Overseas, we are starting to see some subtle signs of economic stability. Back in 1995, the last time that the economies of Europe, Japan, and the rest of Asia were all humming, 30 to 40 percent of all technology vendors' products were being exported to those regions. If economies abroad continue to improve, Wall Street will be forced to increase earnings estimates significantly for many tech companies -- thus pushing tech stocks higher.




Chip makers outsource manufacturing.
Net stocks wince from interest-rate pinch.



In the United States, the Fed's intent to tighten interest rates has already led to significant compression of valuations assigned to technology high-flyers.
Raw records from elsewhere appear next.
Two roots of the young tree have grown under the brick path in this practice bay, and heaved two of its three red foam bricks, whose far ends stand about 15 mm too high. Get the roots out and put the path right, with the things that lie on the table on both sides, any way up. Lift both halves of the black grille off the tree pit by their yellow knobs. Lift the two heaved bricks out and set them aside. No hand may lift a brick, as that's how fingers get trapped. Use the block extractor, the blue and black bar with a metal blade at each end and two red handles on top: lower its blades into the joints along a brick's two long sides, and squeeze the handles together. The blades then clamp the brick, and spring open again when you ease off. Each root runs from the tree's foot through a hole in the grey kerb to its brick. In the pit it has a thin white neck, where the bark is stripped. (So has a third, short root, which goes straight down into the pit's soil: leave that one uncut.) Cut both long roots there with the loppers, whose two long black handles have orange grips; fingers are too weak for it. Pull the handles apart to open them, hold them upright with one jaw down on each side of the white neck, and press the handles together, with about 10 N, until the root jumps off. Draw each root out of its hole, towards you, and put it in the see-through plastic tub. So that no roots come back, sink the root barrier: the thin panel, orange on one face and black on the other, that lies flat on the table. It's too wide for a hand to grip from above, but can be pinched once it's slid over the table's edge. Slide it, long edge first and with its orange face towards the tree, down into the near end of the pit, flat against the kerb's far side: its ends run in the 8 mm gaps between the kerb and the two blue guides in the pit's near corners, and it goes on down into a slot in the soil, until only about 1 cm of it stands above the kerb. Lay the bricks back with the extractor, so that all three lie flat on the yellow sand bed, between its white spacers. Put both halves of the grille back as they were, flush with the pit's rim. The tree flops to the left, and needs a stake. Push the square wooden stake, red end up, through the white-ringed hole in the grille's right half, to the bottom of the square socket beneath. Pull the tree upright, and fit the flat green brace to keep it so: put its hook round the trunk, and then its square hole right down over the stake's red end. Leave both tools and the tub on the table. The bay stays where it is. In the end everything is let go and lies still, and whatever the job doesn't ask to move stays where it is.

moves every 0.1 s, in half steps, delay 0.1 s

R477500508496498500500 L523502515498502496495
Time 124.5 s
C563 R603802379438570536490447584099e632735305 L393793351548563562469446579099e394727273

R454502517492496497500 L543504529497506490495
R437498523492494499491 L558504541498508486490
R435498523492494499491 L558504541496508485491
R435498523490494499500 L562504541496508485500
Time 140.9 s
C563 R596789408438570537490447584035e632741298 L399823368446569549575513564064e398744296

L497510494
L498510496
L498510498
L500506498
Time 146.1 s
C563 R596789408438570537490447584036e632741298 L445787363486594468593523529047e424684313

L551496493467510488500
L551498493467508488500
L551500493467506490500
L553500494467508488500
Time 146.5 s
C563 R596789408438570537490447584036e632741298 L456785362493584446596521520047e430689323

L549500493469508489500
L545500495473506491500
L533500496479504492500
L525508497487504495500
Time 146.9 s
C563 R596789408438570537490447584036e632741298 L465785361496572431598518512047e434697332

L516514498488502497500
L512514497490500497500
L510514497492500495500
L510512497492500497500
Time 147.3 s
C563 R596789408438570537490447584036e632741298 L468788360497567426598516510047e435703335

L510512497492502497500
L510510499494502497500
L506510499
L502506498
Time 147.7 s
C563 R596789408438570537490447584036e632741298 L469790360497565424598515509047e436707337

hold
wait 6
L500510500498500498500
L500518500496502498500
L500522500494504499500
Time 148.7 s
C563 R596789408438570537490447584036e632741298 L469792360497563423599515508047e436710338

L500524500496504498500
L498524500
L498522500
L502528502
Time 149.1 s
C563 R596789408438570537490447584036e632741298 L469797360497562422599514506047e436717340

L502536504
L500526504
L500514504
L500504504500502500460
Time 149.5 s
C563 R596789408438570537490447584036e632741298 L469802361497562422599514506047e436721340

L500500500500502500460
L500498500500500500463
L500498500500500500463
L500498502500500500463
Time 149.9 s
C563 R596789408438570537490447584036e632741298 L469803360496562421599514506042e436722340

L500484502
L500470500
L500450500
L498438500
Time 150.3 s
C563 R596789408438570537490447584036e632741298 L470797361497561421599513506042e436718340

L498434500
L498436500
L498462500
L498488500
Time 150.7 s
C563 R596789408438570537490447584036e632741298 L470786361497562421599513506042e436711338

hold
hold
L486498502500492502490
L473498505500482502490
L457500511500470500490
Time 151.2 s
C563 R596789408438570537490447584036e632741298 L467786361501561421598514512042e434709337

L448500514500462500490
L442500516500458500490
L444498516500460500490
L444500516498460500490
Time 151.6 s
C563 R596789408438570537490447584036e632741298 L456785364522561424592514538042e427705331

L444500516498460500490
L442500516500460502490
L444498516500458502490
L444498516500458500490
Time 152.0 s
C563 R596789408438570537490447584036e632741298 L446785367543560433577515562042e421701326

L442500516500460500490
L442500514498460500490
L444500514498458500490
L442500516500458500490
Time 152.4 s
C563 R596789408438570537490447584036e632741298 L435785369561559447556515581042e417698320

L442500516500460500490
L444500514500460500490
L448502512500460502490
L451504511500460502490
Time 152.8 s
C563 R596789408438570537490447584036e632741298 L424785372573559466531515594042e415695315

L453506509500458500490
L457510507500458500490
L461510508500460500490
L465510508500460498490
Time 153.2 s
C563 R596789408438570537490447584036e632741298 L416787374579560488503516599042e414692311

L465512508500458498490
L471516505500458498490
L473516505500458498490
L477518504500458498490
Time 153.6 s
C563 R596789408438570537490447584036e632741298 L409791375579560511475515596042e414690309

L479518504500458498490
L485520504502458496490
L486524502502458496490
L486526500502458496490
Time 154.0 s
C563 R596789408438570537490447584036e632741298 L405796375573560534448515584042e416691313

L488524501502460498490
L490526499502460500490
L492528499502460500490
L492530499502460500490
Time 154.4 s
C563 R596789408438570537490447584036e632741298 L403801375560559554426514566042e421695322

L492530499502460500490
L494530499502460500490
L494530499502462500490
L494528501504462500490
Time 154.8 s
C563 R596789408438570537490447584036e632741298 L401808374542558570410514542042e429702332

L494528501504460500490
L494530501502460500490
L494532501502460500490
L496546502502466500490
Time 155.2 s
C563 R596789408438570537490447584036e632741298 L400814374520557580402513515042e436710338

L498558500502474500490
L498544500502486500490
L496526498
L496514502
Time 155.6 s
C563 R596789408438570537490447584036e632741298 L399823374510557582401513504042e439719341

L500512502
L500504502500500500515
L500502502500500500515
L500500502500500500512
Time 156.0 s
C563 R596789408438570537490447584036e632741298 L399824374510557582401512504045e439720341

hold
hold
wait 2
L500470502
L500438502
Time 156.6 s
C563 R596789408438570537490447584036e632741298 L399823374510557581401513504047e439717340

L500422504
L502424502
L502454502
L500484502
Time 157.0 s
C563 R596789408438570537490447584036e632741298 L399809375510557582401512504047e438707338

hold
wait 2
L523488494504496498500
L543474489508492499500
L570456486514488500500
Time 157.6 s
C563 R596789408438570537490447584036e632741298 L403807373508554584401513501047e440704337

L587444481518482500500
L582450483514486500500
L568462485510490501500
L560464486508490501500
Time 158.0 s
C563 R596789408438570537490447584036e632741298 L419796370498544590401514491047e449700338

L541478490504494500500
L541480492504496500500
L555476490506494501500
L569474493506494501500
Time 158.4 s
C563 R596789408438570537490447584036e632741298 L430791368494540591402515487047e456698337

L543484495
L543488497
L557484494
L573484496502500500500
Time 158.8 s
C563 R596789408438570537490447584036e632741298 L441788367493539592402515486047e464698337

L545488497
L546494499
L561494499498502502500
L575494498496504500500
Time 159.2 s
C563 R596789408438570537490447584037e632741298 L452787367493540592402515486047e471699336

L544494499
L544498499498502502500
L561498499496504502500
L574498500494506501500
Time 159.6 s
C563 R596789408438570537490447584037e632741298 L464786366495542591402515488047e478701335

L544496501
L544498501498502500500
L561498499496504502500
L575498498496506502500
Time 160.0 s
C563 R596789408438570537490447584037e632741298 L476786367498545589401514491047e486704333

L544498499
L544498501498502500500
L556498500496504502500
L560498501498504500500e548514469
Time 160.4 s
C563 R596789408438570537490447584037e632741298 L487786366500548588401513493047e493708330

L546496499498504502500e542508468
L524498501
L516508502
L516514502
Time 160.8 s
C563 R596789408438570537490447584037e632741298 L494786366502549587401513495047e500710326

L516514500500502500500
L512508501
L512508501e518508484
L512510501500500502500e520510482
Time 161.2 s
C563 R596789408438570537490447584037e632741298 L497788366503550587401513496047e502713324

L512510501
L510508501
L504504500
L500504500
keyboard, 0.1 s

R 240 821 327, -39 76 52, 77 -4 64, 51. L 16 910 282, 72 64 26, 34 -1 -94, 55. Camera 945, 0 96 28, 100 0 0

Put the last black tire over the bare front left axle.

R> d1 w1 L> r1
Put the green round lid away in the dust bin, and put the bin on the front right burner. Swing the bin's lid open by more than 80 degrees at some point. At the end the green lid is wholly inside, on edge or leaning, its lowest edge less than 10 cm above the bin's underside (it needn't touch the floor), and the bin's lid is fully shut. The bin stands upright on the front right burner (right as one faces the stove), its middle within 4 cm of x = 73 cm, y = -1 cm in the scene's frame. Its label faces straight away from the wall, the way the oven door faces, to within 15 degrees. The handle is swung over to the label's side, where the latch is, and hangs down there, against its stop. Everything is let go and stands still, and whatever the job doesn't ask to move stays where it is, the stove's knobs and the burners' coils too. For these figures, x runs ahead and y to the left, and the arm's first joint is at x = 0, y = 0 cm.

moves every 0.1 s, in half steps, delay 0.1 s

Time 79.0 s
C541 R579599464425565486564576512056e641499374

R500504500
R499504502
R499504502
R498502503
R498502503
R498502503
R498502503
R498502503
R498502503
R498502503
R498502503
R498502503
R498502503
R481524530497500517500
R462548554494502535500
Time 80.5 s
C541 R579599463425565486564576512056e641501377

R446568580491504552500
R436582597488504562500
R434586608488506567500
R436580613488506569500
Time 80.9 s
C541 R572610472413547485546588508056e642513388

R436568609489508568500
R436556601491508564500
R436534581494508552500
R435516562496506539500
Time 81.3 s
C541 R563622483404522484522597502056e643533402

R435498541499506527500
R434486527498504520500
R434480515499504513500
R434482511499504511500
Investors have also discounted the fact that the glory days of the PC industry are over for those companies that don't diversify quickly from simply selling boxes. The tech industry's leadership has begun to shift from companies that support the PC industry to those companies that support communications industries like data networking, telecommunications, and the Internet.

So where best to profit as we rebound from this trough? Certainly the Internet, like boxer Evander Holyfield, is the "Real Deal." This industry will offer long-term returns among the best in the technology sector -- just focus on Internet leaders like America Online America Online (NYSE: AOL), Yahoo (Nasdaq: YHOO), eBay (Nasdaq: EBAY), and Exodus Communications (Nasdaq: EXDS); wait for stock price dips of at least 30 percent; set a buy limit; and sit patiently until your favorite Internet stock hits it. It's like the weather in New England -- if you don't like it, just wait a few minutes.

Although I'm enthusiastic about the long-term prospects of the Internet leaders -- I'm most bullish on the contract manufacturing industry. There is a trend toward outsourcing manufacturing operations as more technology leaders -- from networking equipment vendors like Cisco Systems (Nasdaq: CSCO), to workstation manufacturers like Sun Microsystems (Nasdaq: SUNW), to communications equipment developers like Nokia (NYSE: NOK) -- move from the vertical model, in which they both design and manufacture electronics, to the virtual model, in which they unload the production to companies like Solectron (NYSE: SLR), Jabil Circuit (NYSE: JBL), Flextronics (Nasdaq: FLEX), Sanmina (Nasdaq: SANM), SCI Systems (NYSE: SCI), and Celestica (NYSE: CLS).

Consider this: Technology Forecasters, a contract-manufacturing market research firm, estimates that the cost of manufacturing the goods sold by worldwide electronics makers is about $600 billion. With an estimated growth rate of about 8 percent per year, the contract manufacturing opportunity will approach $1.3 trillion by 2008. Currently, only 14 percent of this enormous pie is outsourced; by 2008, I expect a 50 percent shift to outsourcers. And, as is typically the case in technology, the strong will get stronger.

Investing in the contract manufacturers provides all the enticements of Net stocks, but at much more reasonable valuations. And, yes, these companies actually make money. Lots of it.